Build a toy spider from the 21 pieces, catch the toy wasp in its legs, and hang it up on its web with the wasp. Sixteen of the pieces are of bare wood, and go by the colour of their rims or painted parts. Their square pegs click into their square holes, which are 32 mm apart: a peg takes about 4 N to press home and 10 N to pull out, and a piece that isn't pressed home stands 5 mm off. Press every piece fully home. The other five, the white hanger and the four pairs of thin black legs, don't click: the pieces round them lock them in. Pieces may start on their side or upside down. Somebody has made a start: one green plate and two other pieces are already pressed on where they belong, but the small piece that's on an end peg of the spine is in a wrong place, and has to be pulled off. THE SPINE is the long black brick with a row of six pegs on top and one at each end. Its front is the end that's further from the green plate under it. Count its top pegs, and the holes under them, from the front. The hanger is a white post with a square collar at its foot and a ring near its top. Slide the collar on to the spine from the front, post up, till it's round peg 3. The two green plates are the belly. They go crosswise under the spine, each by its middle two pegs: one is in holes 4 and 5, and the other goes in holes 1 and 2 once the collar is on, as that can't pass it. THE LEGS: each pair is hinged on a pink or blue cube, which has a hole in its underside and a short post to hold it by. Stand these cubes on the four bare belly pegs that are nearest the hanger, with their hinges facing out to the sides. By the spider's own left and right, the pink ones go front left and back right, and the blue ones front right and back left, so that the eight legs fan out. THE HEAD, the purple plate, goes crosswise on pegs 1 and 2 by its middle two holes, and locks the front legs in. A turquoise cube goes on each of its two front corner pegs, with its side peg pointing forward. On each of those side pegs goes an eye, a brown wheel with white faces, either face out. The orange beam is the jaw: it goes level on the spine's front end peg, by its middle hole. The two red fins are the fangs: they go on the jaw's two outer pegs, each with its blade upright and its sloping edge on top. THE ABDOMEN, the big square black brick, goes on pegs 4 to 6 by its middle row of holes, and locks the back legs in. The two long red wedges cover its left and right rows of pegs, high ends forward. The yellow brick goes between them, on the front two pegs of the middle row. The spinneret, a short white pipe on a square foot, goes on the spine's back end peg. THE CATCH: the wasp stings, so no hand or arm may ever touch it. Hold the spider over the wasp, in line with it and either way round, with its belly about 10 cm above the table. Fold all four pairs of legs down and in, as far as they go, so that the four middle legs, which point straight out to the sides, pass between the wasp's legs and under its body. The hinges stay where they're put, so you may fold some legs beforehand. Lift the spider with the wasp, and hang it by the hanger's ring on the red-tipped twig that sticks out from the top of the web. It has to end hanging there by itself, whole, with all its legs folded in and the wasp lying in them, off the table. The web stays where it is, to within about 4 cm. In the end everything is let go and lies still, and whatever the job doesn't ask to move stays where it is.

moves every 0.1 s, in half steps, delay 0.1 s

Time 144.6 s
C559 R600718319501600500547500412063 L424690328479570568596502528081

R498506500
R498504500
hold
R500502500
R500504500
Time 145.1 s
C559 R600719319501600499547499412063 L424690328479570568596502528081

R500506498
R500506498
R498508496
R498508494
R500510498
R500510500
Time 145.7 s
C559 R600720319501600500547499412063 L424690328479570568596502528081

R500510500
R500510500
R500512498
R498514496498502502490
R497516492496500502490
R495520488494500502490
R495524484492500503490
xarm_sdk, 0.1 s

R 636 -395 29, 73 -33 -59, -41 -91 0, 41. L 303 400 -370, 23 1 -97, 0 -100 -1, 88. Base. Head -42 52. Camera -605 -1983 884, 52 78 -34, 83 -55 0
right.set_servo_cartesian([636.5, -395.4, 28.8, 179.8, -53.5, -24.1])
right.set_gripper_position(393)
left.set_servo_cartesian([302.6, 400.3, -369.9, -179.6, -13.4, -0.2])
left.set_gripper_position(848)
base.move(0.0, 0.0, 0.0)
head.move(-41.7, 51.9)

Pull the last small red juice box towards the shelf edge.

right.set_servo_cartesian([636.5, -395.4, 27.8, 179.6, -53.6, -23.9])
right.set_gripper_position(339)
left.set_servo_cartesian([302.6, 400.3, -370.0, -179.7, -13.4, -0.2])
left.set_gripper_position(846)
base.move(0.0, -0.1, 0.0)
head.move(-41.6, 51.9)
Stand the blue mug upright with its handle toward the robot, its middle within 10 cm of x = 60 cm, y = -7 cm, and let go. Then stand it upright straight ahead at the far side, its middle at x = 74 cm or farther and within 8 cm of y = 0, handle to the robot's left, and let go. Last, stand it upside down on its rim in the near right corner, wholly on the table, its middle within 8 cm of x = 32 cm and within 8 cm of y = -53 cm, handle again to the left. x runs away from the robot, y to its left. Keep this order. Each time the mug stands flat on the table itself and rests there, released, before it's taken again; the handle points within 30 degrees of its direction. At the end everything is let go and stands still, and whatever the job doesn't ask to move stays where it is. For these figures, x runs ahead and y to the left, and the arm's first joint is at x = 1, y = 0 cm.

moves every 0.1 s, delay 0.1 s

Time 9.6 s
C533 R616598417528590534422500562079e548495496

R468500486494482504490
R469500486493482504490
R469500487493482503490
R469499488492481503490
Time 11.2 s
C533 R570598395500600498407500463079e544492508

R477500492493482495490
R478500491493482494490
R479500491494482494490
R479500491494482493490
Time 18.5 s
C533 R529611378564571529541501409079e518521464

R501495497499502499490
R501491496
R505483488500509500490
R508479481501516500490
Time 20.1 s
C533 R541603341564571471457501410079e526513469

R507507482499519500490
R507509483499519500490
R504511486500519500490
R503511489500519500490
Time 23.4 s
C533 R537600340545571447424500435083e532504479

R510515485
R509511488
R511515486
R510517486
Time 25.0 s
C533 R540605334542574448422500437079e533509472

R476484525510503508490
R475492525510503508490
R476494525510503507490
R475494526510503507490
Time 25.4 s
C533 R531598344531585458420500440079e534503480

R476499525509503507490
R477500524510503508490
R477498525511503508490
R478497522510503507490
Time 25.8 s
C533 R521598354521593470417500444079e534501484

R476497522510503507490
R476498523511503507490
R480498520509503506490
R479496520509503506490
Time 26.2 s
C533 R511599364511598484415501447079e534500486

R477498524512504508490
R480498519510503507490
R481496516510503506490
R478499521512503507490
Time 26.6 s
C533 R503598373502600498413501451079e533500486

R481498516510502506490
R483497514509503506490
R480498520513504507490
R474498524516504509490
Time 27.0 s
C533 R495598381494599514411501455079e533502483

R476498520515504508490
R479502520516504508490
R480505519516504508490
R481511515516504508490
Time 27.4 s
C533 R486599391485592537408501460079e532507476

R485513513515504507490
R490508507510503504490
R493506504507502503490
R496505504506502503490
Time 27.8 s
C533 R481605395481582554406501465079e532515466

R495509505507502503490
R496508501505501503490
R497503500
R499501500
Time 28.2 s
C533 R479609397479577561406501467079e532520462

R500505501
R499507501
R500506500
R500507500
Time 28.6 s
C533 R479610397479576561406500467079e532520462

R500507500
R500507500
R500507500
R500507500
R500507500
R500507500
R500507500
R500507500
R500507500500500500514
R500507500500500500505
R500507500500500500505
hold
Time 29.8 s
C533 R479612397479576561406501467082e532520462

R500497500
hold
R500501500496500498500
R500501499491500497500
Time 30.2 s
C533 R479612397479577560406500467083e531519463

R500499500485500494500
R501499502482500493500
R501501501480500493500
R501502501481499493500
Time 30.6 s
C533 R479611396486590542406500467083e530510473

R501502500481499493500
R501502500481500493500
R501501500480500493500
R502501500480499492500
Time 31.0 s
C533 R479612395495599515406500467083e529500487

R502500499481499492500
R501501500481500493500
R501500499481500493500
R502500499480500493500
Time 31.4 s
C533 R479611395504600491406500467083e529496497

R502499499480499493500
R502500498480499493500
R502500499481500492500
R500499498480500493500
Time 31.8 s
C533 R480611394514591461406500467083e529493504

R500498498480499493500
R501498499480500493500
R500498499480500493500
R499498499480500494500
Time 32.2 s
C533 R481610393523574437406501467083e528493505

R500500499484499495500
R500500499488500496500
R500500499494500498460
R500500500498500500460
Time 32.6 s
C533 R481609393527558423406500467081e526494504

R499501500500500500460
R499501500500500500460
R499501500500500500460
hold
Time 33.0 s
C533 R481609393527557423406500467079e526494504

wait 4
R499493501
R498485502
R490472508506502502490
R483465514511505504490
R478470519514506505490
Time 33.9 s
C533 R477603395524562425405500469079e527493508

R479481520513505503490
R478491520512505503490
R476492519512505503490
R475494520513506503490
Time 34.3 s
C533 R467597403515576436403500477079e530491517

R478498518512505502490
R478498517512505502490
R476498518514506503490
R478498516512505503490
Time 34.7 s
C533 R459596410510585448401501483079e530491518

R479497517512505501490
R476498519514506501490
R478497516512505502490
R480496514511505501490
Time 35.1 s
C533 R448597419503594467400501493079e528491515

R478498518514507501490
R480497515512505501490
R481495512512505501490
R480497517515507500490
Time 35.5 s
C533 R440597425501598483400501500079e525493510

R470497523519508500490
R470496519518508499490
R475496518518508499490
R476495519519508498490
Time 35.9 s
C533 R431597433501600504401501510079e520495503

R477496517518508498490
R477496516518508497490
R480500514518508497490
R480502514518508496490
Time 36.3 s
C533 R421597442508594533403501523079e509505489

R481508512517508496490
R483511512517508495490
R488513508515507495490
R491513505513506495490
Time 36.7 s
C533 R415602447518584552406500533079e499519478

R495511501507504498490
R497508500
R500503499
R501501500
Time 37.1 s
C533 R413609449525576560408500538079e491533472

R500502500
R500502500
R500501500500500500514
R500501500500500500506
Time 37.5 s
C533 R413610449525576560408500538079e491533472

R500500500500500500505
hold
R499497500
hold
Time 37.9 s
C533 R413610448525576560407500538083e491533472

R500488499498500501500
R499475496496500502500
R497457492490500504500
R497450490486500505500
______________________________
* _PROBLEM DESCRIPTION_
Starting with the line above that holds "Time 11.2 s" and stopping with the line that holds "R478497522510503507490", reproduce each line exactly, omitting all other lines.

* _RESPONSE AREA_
Time 11.2 s
C533 R570598395500600498407500463079e544492508

R477500492493482495490
R478500491493482494490
R479500491494482494490
R479500491494482493490
Time 18.5 s
C533 R529611378564571529541501409079e518521464

R501495497499502499490
R501491496
R505483488500509500490
R508479481501516500490
Time 20.1 s
C533 R541603341564571471457501410079e526513469

R507507482499519500490
R507509483499519500490
R504511486500519500490
R503511489500519500490
Time 23.4 s
C533 R537600340545571447424500435083e532504479

R510515485
R509511488
R511515486
R510517486
Time 25.0 s
C533 R540605334542574448422500437079e533509472

R476484525510503508490
R475492525510503508490
R476494525510503507490
R475494526510503507490
Time 25.4 s
C533 R531598344531585458420500440079e534503480

R476499525509503507490
R477500524510503508490
R477498525511503508490
R478497522510503507490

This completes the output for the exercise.